Hello all, Just tried my hand at Gourand shadding from a formula found on a lecture slide here:- http://local.cis.strath.ac.uk/teaching/ug/classes/52.359/lect13.ppt This was my result:- http://i459.photobucket.com/albums/qq319/y_s_wheeler/brokenshading.jpg Does this formula take for granted the vector order? I have experimenting with this, here is a better result:- http://i459.photobucket.com/albums/qq319/y_s_wheeler/brokenteappot2.jpg Does anybody know whats going on?> Thanks in advance. Update Rotation along the z axis changes the shading. despite the source i've read saying gouruad shading is rotationally inveriant with triangles. [Edited by - DarkMatter2008 on January 25, 2009 12:12:58 PM]

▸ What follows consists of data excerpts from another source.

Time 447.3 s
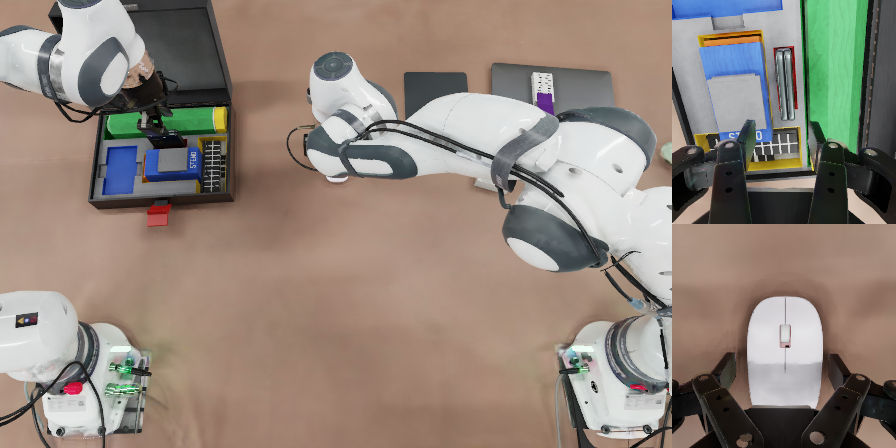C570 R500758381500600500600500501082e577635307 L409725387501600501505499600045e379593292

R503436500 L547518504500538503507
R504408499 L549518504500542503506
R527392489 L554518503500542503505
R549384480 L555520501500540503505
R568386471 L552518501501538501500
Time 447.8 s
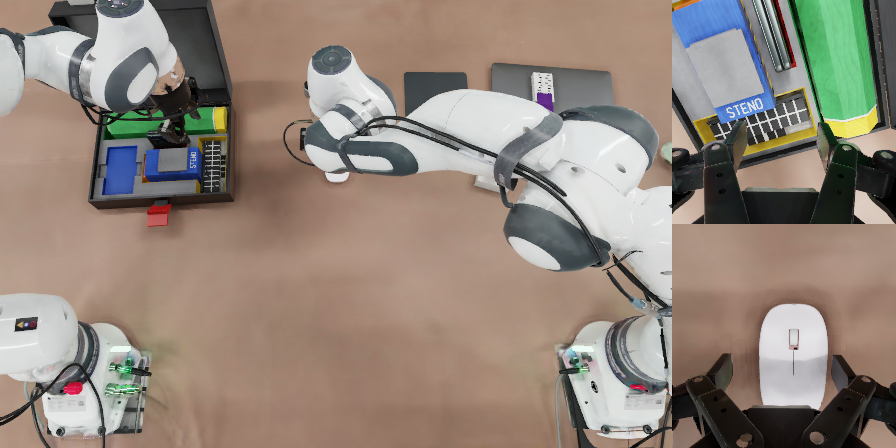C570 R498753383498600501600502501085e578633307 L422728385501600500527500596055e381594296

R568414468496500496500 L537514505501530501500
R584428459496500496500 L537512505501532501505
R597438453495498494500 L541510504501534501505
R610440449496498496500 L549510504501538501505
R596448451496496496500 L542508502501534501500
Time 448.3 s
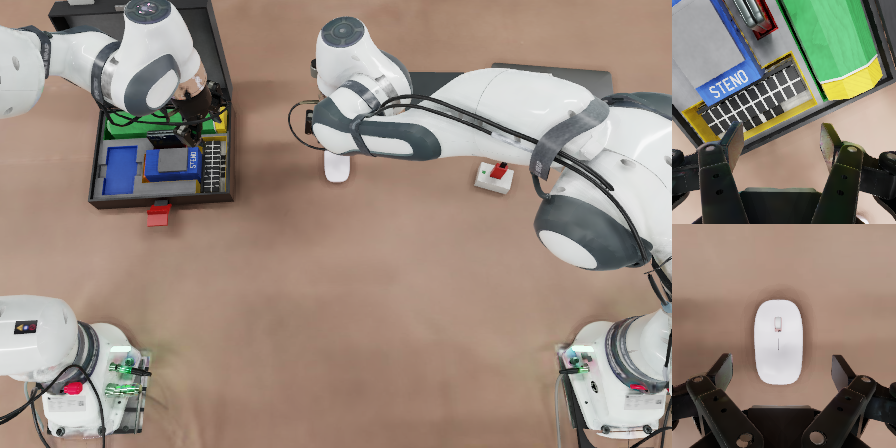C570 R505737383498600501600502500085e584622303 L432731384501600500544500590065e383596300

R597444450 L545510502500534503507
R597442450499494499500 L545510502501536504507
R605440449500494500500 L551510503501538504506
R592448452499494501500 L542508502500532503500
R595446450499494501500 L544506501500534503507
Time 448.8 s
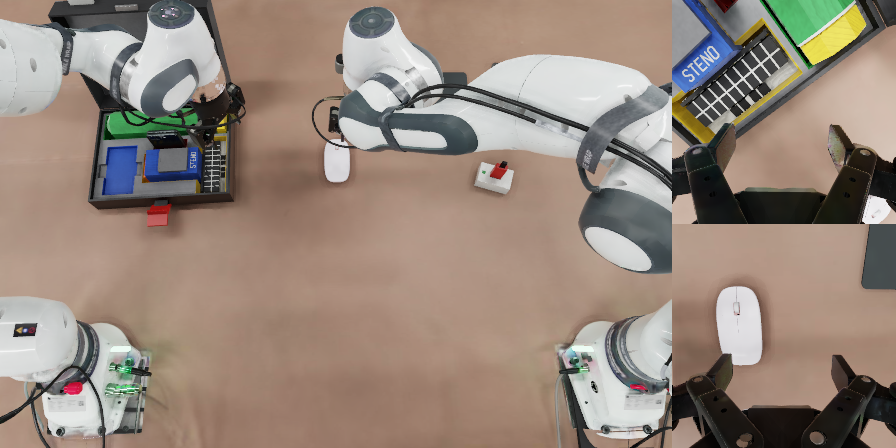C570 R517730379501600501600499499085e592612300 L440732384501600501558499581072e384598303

The light intensities of the verticies were not the issue as they were calculated from the resulting lighting average of the polys that share it. I found that equation in a number of books which was recomended to be used with triangles, in one book it clamed that the resulting shading was rotational invarient, but as you see with the examples i have shown this is not the case. I decided to go with this method of Gouraud shading here:-

http://freespace.virgin.net/hugo.elias/graphics/x_polygo.htm

Part of the shading process is combined with the scan converter, the light intensities for left and right of the scan are calculated along with the line. Then when it comes to shading the poly it becomes a simple process of working out the gradient of the shade from left to right. This result has worked the best for me.